Search code examples
pythonsqlitedataframefuzzy-searchfuzzywuzzy

Pandas dataframe or SQLite fuzzy search


I'm scraping multiple sports betting websites in order to compare the odds for each match across the websites.

My question is how to identify match_id from a match that already exists in the DB but has team names written in a different way.
Please feel free to add any approaches even if they don't use dataframes or SQLite.

The columns for matches table are:
match_id: int, sport: string, home_team: string, away_team: string, date: string (dd/mm/YYY)

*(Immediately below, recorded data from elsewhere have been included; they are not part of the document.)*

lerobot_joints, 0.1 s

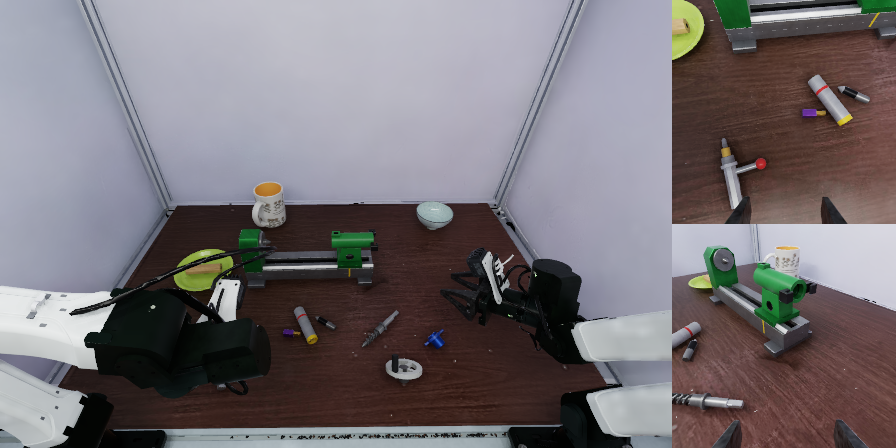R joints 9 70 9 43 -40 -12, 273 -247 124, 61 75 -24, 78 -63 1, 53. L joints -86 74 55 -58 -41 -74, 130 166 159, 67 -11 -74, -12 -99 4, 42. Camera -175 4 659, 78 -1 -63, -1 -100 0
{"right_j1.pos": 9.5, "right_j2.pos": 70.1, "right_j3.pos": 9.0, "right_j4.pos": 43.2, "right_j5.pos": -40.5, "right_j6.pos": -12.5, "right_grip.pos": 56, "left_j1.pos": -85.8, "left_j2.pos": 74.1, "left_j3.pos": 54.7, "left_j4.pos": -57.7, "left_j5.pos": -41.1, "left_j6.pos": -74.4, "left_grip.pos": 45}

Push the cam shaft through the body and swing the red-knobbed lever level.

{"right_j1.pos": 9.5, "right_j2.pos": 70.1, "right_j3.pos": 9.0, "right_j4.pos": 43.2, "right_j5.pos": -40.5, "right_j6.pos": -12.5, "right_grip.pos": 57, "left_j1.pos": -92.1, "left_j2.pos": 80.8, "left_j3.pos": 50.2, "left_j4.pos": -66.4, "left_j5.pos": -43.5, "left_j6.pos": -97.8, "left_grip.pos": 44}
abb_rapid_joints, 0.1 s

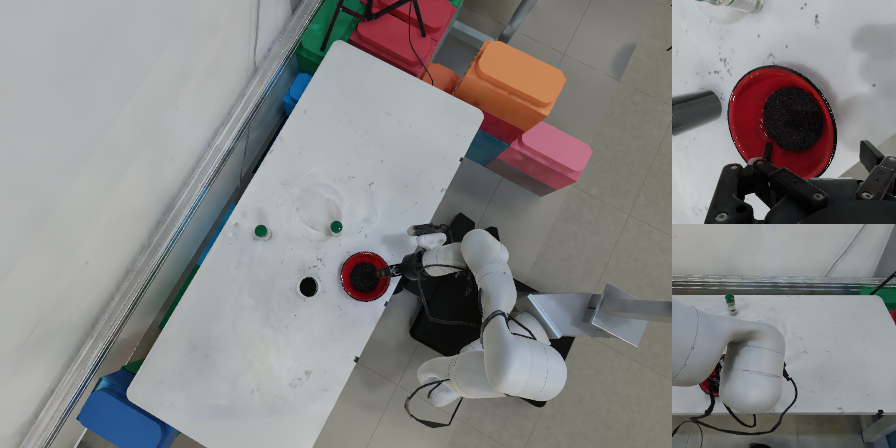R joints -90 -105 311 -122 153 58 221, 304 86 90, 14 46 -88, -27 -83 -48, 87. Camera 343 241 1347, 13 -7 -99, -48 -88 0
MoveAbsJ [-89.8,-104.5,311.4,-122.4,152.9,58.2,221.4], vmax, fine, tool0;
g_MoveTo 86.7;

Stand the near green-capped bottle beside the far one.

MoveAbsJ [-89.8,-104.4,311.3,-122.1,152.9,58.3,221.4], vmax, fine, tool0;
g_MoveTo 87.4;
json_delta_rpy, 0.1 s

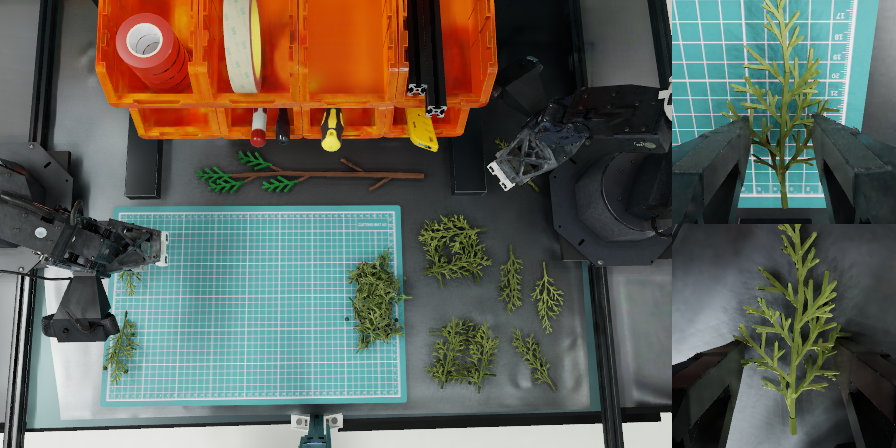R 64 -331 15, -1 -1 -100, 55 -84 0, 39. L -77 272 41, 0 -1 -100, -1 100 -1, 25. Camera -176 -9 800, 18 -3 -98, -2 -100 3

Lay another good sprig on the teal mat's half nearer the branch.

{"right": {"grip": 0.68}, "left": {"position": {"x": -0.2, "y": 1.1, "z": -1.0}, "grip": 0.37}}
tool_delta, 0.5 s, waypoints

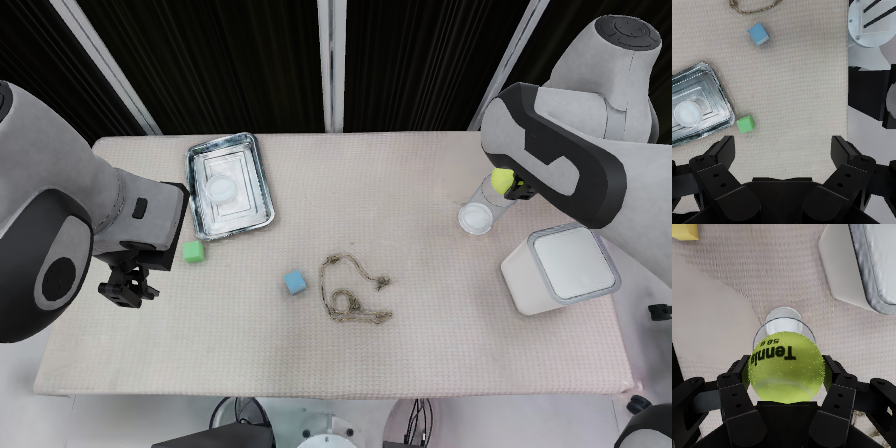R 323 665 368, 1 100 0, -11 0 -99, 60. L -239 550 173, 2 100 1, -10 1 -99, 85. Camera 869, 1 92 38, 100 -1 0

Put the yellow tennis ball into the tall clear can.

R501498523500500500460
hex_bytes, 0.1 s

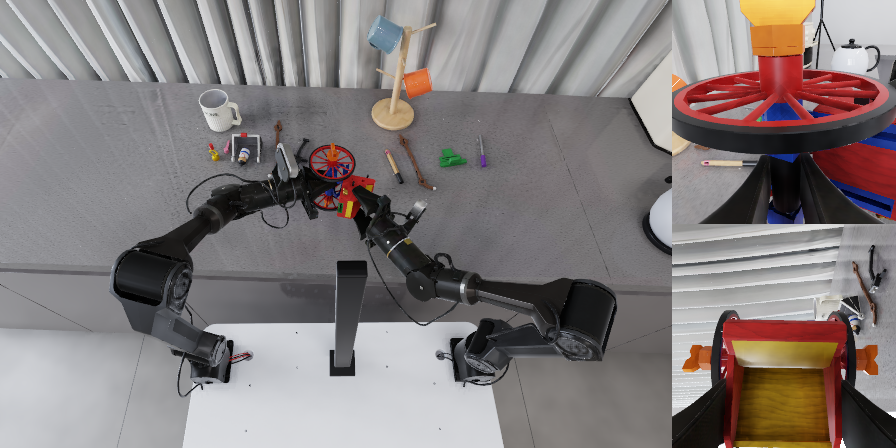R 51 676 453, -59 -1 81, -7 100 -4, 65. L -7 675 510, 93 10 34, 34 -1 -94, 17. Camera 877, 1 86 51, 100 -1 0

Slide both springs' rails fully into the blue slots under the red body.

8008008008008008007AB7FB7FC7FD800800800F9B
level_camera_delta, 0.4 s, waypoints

So for each new match I want to verify if it already exists in the DB.
New match = (sport_to_check, home_team_to_check, away_team_to_check, date_to_check)
My pseudo-code is like:

    SELECT match_id FROM matches
    WHERE sport = (sport_to_check)
    AND date = (date_to_check)
    AND (fuzz(home_team, home_team_to_check) > 80 OR fuzz(away_team, away_team_to_check) > 80) //the fuzzy scores evaluation  

If no match is found the new row would be inserted.

I believe there's no way to mix python with SQL like that so that's why I refer to it as "pseudo-code". I can also pull the matches table into a Pandas dataframe and do the evaluation with it, if that works (how?...).
At any given time it isn't expected for matches table to have above a couple of thousand records.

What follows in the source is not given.